I have a Pandas DataFrame containing a 2D array as a column looking something like the following:
Name 2DValueList
item 1 [ [ 0.0, 1.0 ], [ 0.0, 6.0 ], [ 0.0, 2.0 ] ]
item 2 [ [ 0.0, 2.0 ], [ 0.0, 1.0 ], [ 0.0, 1.0 ] ]
item 3 [ [ 0.0, 1.0 ], [ 0.0, 3.0 ], [ 0.0, 5.0 ], [ 0.0, 1.0 ] ]
item 4
item 5 [ [ 0.0, 4.0 ], [ 0.0, 1.0 ], [ 0.0, 2.0 ] ]
The first value isn't relative to this question so I've just made them all 0. I'm only interested in the second values.

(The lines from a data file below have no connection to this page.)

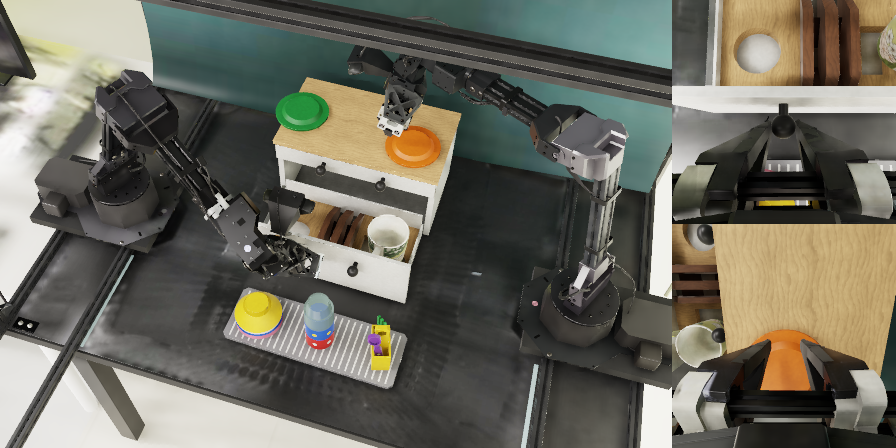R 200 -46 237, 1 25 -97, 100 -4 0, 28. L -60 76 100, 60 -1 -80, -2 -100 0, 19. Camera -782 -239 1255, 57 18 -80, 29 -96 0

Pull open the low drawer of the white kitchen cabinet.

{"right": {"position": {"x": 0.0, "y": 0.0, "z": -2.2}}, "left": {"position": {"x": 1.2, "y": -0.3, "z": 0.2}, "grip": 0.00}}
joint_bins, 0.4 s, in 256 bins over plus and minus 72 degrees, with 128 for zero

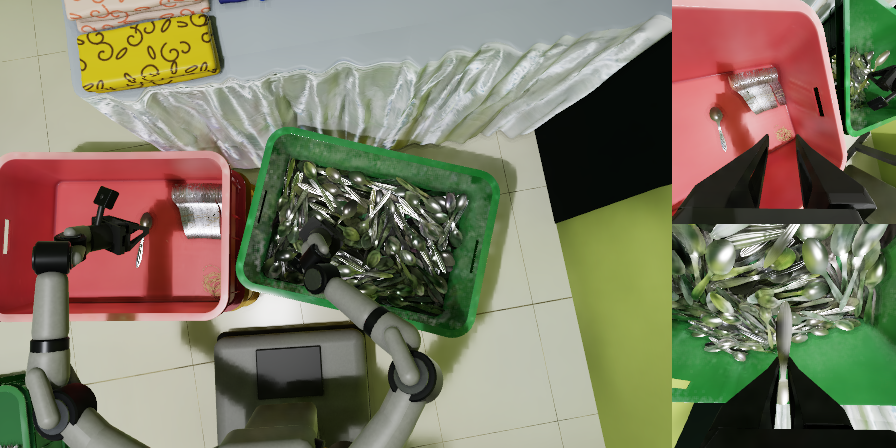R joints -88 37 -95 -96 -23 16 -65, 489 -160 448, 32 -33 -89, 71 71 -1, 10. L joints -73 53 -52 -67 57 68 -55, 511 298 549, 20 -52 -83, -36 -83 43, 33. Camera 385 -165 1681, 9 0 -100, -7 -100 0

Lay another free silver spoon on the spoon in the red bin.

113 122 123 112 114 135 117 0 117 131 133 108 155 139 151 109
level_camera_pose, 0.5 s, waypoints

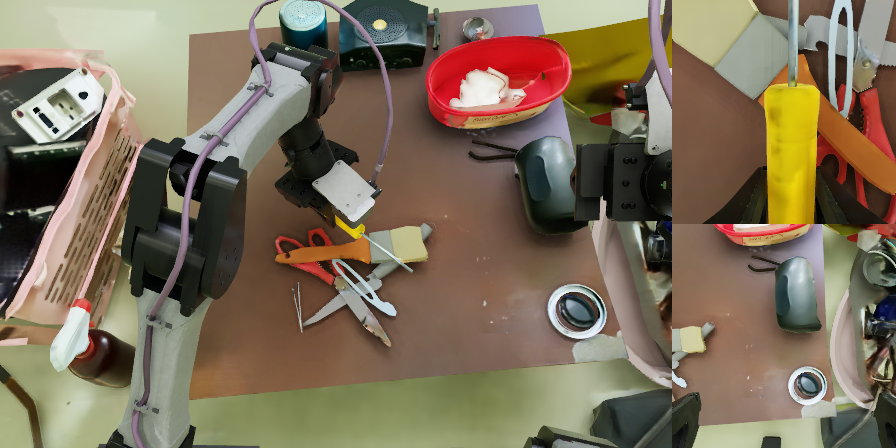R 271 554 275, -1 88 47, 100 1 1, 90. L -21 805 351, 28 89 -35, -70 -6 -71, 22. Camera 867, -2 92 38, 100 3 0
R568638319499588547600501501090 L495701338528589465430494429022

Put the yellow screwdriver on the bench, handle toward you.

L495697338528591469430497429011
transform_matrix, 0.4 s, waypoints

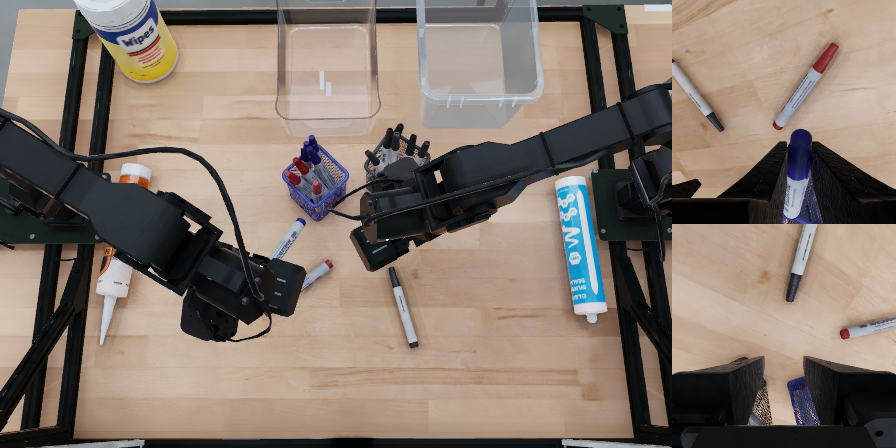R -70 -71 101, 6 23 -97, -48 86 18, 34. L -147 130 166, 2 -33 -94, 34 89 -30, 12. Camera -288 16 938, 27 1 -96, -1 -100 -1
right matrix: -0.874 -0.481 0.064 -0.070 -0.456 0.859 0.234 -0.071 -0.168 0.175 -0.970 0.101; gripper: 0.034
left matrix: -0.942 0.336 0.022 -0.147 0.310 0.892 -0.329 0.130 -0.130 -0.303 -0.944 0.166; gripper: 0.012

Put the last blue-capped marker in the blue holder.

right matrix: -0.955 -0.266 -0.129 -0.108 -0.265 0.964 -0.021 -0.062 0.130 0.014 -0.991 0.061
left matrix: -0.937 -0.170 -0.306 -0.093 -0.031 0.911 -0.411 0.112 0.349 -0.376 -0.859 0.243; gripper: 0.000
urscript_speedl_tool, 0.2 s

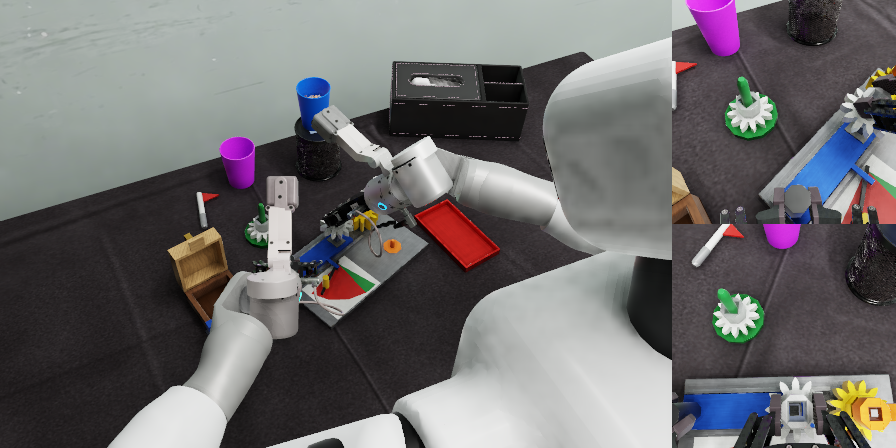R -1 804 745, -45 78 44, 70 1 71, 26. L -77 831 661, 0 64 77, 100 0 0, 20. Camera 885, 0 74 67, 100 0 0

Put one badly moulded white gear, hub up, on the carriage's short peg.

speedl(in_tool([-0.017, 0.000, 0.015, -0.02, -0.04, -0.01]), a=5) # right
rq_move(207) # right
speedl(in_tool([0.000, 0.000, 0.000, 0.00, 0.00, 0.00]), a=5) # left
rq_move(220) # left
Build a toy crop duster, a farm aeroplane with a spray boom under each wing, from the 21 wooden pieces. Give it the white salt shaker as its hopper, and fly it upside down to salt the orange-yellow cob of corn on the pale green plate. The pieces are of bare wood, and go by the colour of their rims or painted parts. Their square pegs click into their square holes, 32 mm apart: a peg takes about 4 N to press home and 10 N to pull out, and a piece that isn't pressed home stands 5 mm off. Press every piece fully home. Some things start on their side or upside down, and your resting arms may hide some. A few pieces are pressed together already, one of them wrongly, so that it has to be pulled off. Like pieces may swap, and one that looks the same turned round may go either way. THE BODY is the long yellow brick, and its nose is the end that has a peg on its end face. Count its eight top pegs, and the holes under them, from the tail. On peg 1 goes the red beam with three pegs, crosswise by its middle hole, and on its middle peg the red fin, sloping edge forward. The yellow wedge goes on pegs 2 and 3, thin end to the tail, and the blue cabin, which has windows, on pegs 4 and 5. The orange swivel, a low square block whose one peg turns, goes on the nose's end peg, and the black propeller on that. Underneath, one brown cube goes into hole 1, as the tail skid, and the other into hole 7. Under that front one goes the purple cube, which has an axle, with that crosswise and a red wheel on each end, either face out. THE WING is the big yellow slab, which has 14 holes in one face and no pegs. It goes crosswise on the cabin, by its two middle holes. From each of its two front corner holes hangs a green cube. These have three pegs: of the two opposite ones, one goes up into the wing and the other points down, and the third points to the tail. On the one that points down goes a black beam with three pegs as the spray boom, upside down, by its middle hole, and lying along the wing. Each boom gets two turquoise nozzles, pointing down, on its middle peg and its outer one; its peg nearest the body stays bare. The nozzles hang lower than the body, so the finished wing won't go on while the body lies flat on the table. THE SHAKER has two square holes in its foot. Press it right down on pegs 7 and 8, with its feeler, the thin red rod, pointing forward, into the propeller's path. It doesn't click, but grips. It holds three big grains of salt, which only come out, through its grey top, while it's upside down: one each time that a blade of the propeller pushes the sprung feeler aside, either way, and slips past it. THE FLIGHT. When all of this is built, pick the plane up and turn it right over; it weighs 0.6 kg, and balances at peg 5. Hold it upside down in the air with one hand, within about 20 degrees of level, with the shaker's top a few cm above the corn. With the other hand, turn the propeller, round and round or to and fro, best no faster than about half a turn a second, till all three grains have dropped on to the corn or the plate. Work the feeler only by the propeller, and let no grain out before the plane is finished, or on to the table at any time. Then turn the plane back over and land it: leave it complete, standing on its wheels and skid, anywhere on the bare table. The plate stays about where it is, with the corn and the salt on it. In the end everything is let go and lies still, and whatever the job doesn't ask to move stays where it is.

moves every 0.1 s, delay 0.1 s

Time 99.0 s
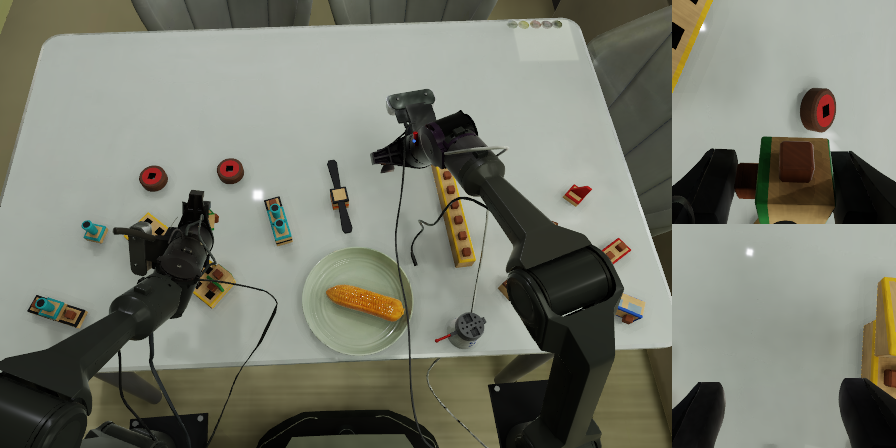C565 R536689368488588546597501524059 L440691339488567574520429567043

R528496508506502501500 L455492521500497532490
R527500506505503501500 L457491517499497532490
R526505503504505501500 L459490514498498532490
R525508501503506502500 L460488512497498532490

Also notice the amount of pairs can vary or be empty.
I want to be able to make a new dataframe that just contains the top (largest) n elements from the array.
It would look like this for the top 2 elements:
Name 2DValueList
item 1 [ [ 0.0, 6.0 ], [ 0.0, 2.0 ] ]
item 2 [ [ 0.0, 2.0 ], [ 0.0, 1.0 ] ]
item 3 [ [ 0.0, 5.0 ], [ 0.0, 3.0 ] ]
item 4
item 5 [ [ 0.0, 4.0 ], [ 0.0, 2.0 ] ]
I would use pandas nlargest, but I'm not sure how to make it accept a column that is a 2D array.
In reality, the 2D array holds thousands of value pairs and there are tens of thousands of rows. I'm open to better ways to hold this data that would be more versatile.